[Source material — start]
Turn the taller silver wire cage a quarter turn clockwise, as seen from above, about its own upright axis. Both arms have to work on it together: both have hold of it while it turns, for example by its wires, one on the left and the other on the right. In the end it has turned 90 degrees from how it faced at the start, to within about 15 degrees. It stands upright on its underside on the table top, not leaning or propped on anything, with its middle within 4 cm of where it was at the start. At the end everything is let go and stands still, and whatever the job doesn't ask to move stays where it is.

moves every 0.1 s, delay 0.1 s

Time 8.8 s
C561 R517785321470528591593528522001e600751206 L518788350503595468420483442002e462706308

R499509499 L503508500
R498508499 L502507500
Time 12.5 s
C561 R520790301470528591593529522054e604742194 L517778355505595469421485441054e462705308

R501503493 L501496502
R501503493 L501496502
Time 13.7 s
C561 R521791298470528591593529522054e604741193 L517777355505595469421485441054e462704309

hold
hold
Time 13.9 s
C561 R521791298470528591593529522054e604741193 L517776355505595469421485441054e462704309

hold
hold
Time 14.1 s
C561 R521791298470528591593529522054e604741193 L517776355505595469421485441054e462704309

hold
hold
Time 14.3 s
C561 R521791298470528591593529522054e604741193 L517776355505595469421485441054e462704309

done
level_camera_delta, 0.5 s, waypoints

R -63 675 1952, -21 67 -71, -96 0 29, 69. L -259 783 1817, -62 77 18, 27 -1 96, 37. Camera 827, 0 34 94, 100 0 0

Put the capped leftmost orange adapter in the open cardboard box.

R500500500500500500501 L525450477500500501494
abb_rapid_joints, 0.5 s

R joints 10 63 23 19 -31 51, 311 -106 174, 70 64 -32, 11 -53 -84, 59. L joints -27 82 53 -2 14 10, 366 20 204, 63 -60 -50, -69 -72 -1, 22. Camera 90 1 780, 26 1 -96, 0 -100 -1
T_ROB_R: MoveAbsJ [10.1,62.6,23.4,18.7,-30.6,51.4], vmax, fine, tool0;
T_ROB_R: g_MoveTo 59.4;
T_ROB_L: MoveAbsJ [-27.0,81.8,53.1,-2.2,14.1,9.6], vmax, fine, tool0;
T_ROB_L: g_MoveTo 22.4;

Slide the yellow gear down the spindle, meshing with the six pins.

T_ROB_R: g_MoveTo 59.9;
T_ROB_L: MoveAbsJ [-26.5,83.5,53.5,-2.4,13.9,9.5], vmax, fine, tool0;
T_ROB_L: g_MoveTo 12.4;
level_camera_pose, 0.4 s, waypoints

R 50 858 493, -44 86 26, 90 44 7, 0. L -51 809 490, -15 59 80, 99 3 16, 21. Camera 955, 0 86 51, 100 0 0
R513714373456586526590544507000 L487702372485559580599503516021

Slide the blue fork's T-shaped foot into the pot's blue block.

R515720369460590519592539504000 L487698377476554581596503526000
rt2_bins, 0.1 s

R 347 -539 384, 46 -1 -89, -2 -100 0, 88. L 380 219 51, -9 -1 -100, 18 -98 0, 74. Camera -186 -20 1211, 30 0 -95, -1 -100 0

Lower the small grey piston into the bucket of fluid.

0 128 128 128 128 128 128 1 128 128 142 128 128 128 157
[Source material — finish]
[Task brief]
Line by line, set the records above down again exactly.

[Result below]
Turn the taller silver wire cage a quarter turn clockwise, as seen from above, about its own upright axis. Both arms have to work on it together: both have hold of it while it turns, for example by its wires, one on the left and the other on the right. In the end it has turned 90 degrees from how it faced at the start, to within about 15 degrees. It stands upright on its underside on the table top, not leaning or propped on anything, with its middle within 4 cm of where it was at the start. At the end everything is let go and stands still, and whatever the job doesn't ask to move stays where it is.

moves every 0.1 s, delay 0.1 s

Time 8.8 s
C561 R517785321470528591593528522001e600751206 L518788350503595468420483442002e462706308

R499509499 L503508500
R498508499 L502507500
Time 12.5 s
C561 R520790301470528591593529522054e604742194 L517778355505595469421485441054e462705308

R501503493 L501496502
R501503493 L501496502
Time 13.7 s
C561 R521791298470528591593529522054e604741193 L517777355505595469421485441054e462704309

hold
hold
Time 13.9 s
C561 R521791298470528591593529522054e604741193 L517776355505595469421485441054e462704309

hold
hold
Time 14.1 s
C561 R521791298470528591593529522054e604741193 L517776355505595469421485441054e462704309

hold
hold
Time 14.3 s
C561 R521791298470528591593529522054e604741193 L517776355505595469421485441054e462704309

done
level_camera_delta, 0.5 s, waypoints

R -63 675 1952, -21 67 -71, -96 0 29, 69. L -259 783 1817, -62 77 18, 27 -1 96, 37. Camera 827, 0 34 94, 100 0 0

Put the capped leftmost orange adapter in the open cardboard box.

R500500500500500500501 L525450477500500501494
abb_rapid_joints, 0.5 s

R joints 10 63 23 19 -31 51, 311 -106 174, 70 64 -32, 11 -53 -84, 59. L joints -27 82 53 -2 14 10, 366 20 204, 63 -60 -50, -69 -72 -1, 22. Camera 90 1 780, 26 1 -96, 0 -100 -1
T_ROB_R: MoveAbsJ [10.1,62.6,23.4,18.7,-30.6,51.4], vmax, fine, tool0;
T_ROB_R: g_MoveTo 59.4;
T_ROB_L: MoveAbsJ [-27.0,81.8,53.1,-2.2,14.1,9.6], vmax, fine, tool0;
T_ROB_L: g_MoveTo 22.4;

Slide the yellow gear down the spindle, meshing with the six pins.

T_ROB_R: g_MoveTo 59.9;
T_ROB_L: MoveAbsJ [-26.5,83.5,53.5,-2.4,13.9,9.5], vmax, fine, tool0;
T_ROB_L: g_MoveTo 12.4;
level_camera_pose, 0.4 s, waypoints

R 50 858 493, -44 86 26, 90 44 7, 0. L -51 809 490, -15 59 80, 99 3 16, 21. Camera 955, 0 86 51, 100 0 0
R513714373456586526590544507000 L487702372485559580599503516021

Slide the blue fork's T-shaped foot into the pot's blue block.

R515720369460590519592539504000 L487698377476554581596503526000
rt2_bins, 0.1 s

R 347 -539 384, 46 -1 -89, -2 -100 0, 88. L 380 219 51, -9 -1 -100, 18 -98 0, 74. Camera -186 -20 1211, 30 0 -95, -1 -100 0

Lower the small grey piston into the bucket of fluid.

0 128 128 128 128 128 128 1 128 128 142 128 128 128 157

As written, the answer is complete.